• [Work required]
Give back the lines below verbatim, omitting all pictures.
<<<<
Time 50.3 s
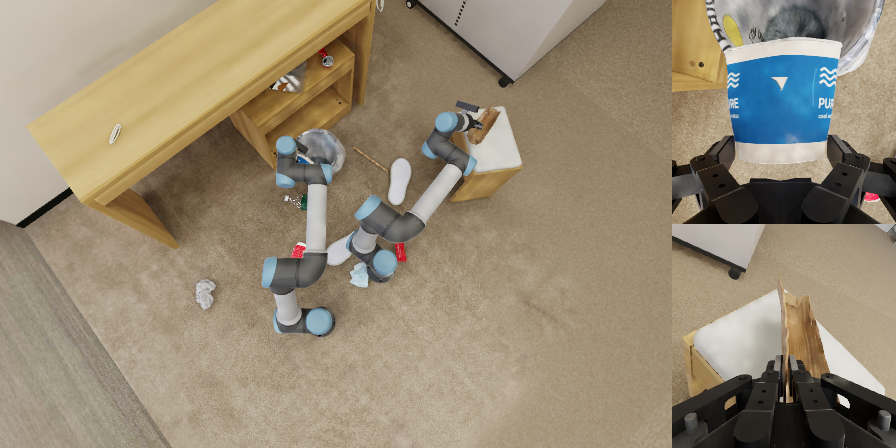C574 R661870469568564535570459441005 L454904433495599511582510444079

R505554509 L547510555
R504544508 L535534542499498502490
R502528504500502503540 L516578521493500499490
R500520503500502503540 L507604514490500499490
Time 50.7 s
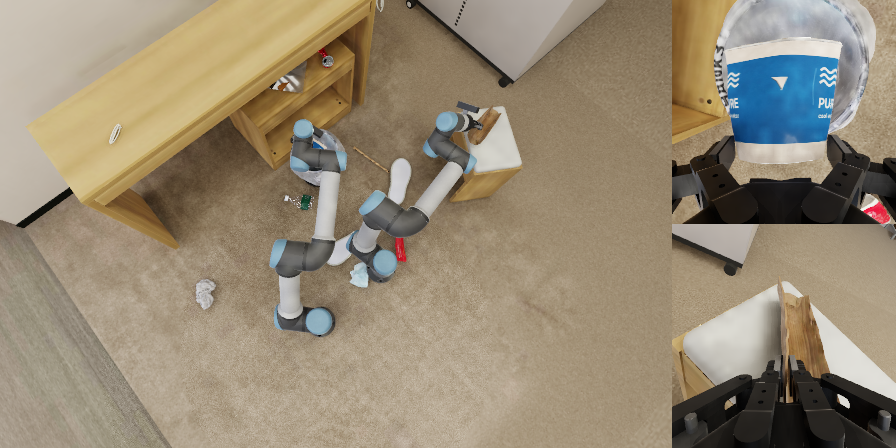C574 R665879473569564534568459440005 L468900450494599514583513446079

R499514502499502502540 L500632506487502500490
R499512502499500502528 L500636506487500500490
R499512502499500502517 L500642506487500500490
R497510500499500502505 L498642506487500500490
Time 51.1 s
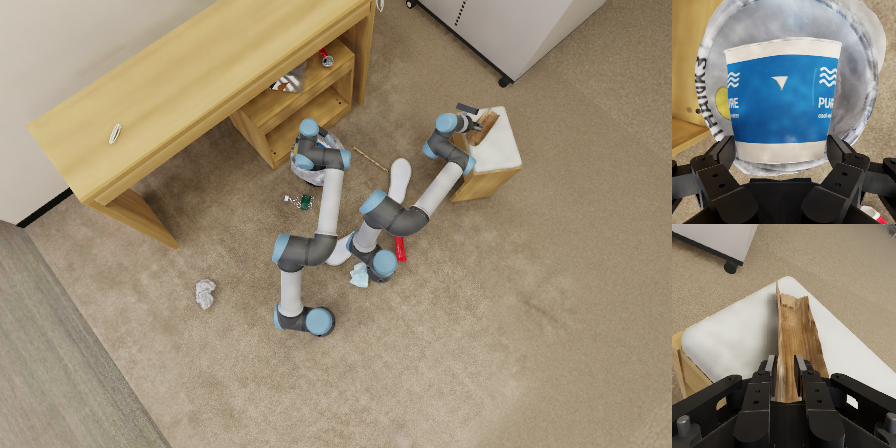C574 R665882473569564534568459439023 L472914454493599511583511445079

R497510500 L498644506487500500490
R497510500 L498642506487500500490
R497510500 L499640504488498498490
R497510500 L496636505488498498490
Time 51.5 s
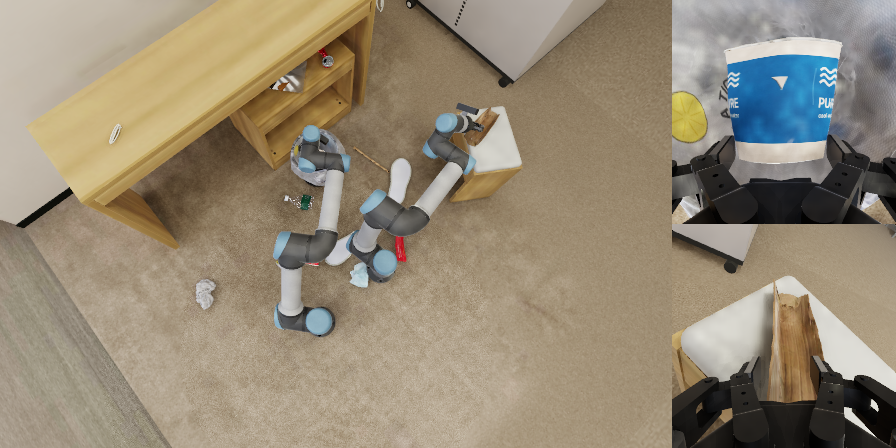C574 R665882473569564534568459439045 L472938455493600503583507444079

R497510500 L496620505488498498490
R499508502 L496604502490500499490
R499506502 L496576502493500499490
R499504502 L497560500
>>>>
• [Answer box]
Time 50.3 s
C574 R661870469568564535570459441005 L454904433495599511582510444079

R505554509 L547510555
R504544508 L535534542499498502490
R502528504500502503540 L516578521493500499490
R500520503500502503540 L507604514490500499490
Time 50.7 s
C574 R665879473569564534568459440005 L468900450494599514583513446079

R499514502499502502540 L500632506487502500490
R499512502499500502528 L500636506487500500490
R499512502499500502517 L500642506487500500490
R497510500499500502505 L498642506487500500490
Time 51.1 s
C574 R665882473569564534568459439023 L472914454493599511583511445079

R497510500 L498644506487500500490
R497510500 L498642506487500500490
R497510500 L499640504488498498490
R497510500 L496636505488498498490
Time 51.5 s
C574 R665882473569564534568459439045 L472938455493600503583507444079

R497510500 L496620505488498498490
R499508502 L496604502490500499490
R499506502 L496576502493500499490
R499504502 L497560500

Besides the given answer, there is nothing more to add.